Начальник пробежал глазами стопку.
– Так… И что?
– Чтобы не случилось чего. Там восемь?
– Восемь.
– Чтобы не затерялись где-нибудь.
– Все будут в сохранности.
– Ведь тут… – Князев отшагнул от двери и показал пальцем на стопку тетрадей, – тут, может быть… – Но опять сморщился в каком-то бессильном отчаянии, махнул рукой и ушел.
Начальник взял одну тетрадь, раскрыл…
Раскрыл как раз первую тетрадь. Она так и поименована:
...«Тетрадь № 1»
Дальше было вступление, которое имело заглавие:
...«КОРОТКО ОБ АВТОРЕ».
И следовала краткая «Опись жизни» Н. Н. Князева, сделанная им самим.
«Я родился в бедной крестьянской семье девятым по счету. Само собой, ни о каком образовании не могло быть речи. Воспитания тоже никакого. Нас воспитывал труд, а также улица и природа. И если я все-таки пробил эти пласты жизни над моей головой, то я это сделал сам. Проблески философского сознания наблюдались у меня с самого детства. Бывало, если бригадир наорет на меня, то я, спустя некоторое время, вдруг задумаюсь: „А почему он на меня орет?“ Мой разум еще не смог ответить на подобные вопросы, но он упорно толкался в закрытые двери. Когда я научился читать, я много читал, хотя наживал через это массу неприятностей себе. Отец, не одобряя мою страсть, заставлял больше работать. Но я все же урывал время и читал. Я читал все подряд, и чем больше читал, тем больше открывались двери, сильнее меня охватывало беспокойство. Я оглядывался вокруг себя и думал: „Сколько всего наворочено! А порядка нет“. Так постепенно я весь проникся мыслями о государстве. Я с грустью и удивлением стал понимать, что мы живем каждый всяк по себе – никому нет дела до интересов государства, а если кто кричит об интересах, тот притворяется. Все равно ему свое дороже, но он хочет выглядеть передовым и, тем самым, побольше урвать. Я видел, как разбазаривают государство: каждый старается на своем месте. „И тем не менее, – думал я, – государство еще все же живет. Чем же оно живет? – продолжал я размышлять. И пришел к такому выводу: – Структурой“. Структура государства такова, что даже при нашем минимуме, который мы ему отдаем, оно еще в состоянии всячески себя укреплять.
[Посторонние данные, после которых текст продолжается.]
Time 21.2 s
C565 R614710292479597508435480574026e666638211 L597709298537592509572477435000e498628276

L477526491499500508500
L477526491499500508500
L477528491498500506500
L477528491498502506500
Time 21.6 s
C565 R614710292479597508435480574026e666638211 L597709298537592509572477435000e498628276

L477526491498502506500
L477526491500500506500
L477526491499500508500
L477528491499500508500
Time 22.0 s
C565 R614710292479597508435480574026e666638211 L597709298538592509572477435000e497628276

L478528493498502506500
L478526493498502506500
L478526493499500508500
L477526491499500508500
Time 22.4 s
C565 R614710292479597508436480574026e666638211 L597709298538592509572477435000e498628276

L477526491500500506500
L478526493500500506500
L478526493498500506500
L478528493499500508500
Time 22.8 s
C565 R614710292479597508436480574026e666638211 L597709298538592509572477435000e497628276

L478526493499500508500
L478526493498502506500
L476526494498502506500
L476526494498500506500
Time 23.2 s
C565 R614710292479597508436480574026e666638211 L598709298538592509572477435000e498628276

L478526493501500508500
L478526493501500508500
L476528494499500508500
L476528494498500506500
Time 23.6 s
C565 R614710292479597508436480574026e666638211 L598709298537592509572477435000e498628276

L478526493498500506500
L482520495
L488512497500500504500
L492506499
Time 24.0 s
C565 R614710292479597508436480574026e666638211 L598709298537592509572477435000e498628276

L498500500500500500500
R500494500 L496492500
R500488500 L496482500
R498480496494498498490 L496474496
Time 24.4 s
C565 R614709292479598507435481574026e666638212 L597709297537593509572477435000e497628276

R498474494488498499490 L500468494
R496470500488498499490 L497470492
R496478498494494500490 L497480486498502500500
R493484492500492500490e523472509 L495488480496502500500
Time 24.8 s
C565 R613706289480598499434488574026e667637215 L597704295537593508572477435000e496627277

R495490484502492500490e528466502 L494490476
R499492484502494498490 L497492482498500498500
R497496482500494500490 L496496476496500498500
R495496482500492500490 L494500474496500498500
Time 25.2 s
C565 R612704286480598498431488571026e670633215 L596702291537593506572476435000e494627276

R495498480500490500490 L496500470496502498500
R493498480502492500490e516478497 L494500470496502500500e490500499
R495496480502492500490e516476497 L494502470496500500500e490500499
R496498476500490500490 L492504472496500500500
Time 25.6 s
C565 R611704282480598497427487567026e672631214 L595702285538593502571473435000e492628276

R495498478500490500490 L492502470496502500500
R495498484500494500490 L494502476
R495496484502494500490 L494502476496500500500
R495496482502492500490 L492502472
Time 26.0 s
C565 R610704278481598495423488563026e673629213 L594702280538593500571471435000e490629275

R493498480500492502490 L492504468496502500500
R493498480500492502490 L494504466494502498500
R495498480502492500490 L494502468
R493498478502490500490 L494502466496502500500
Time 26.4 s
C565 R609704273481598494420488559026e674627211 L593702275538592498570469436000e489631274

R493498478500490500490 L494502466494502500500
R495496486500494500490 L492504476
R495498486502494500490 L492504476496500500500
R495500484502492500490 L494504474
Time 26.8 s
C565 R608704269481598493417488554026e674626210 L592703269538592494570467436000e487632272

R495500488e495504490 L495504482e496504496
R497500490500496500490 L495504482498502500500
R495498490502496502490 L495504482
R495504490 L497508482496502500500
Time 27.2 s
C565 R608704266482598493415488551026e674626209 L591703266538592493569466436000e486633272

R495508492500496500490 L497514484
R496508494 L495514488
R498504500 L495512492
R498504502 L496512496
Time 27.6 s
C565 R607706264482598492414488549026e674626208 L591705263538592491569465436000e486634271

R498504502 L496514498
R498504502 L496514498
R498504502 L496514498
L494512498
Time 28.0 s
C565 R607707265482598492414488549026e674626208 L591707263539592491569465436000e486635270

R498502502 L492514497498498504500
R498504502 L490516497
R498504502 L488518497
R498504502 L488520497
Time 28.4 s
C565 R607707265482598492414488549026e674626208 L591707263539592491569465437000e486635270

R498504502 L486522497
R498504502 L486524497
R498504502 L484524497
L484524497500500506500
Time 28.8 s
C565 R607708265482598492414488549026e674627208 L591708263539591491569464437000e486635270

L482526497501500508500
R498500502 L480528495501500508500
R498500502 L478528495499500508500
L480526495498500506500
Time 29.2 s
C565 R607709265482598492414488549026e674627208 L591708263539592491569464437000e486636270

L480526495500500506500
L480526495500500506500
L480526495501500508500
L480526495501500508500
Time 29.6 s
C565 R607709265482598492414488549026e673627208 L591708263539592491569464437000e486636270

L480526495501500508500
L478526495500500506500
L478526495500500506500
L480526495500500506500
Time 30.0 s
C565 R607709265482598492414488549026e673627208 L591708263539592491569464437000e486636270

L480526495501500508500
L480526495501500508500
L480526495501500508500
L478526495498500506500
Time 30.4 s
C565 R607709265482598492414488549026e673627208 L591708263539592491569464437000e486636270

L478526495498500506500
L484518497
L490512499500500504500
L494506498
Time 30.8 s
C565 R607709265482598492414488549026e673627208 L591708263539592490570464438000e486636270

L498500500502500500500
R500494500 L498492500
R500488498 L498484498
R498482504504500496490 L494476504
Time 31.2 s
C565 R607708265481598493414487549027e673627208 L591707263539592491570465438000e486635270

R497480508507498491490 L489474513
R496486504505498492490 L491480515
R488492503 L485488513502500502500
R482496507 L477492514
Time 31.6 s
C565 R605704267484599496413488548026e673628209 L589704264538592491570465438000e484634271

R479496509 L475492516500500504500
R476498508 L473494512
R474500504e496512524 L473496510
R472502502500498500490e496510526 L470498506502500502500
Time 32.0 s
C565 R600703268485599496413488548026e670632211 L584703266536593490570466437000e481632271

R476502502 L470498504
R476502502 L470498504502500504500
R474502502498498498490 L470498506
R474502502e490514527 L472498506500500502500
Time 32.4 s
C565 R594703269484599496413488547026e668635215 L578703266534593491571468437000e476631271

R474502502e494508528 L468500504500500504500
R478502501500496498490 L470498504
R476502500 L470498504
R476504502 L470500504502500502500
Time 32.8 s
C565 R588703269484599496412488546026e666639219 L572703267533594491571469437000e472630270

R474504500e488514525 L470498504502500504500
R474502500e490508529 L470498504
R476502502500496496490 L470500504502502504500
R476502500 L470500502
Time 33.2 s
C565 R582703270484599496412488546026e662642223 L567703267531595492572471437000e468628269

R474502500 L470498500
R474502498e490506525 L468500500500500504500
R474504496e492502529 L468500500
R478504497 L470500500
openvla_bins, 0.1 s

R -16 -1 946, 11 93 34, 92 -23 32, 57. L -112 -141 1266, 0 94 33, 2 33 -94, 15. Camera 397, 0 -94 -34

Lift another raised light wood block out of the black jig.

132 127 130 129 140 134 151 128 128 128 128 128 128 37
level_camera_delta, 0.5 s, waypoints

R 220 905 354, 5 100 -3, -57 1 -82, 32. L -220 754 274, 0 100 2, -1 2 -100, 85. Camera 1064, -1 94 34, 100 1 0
А что было бы, если бы мы, как муравьи, несли максимум государству! Вы только вдумайтесь: никто не ворует, не пьет, не лодырничает – каждый на своем месте кладет свой кирпичик в это грандиозное здание… Когда я вдумался во все это, окинул мысленно наши просторы, у меня захватило дух. „Боже мой, – подумал я, – что же мы делаем! Ведь мы могли бы, например, асфальтировать весь земной шар! Прорыть метро до Владивостока! Построить лестницу до Луны!“ Я здесь утрирую, но я это делаю нарочно, чтобы подчеркнуть масштабность своей мысли. Я понял, что одна глобальная мысль о государстве должна подчинять себе все конкретные мысли, касающиеся нашего быта и поведения.
И я, разумеется, стал писать. Я не могу иначе. Иначе у меня лопнет голова от напряжения, если я не дам выход мыслям».
Начальник прочитал вступление и задумался. Потом отложил все тетради в сторону – решил взять их домой и почитать.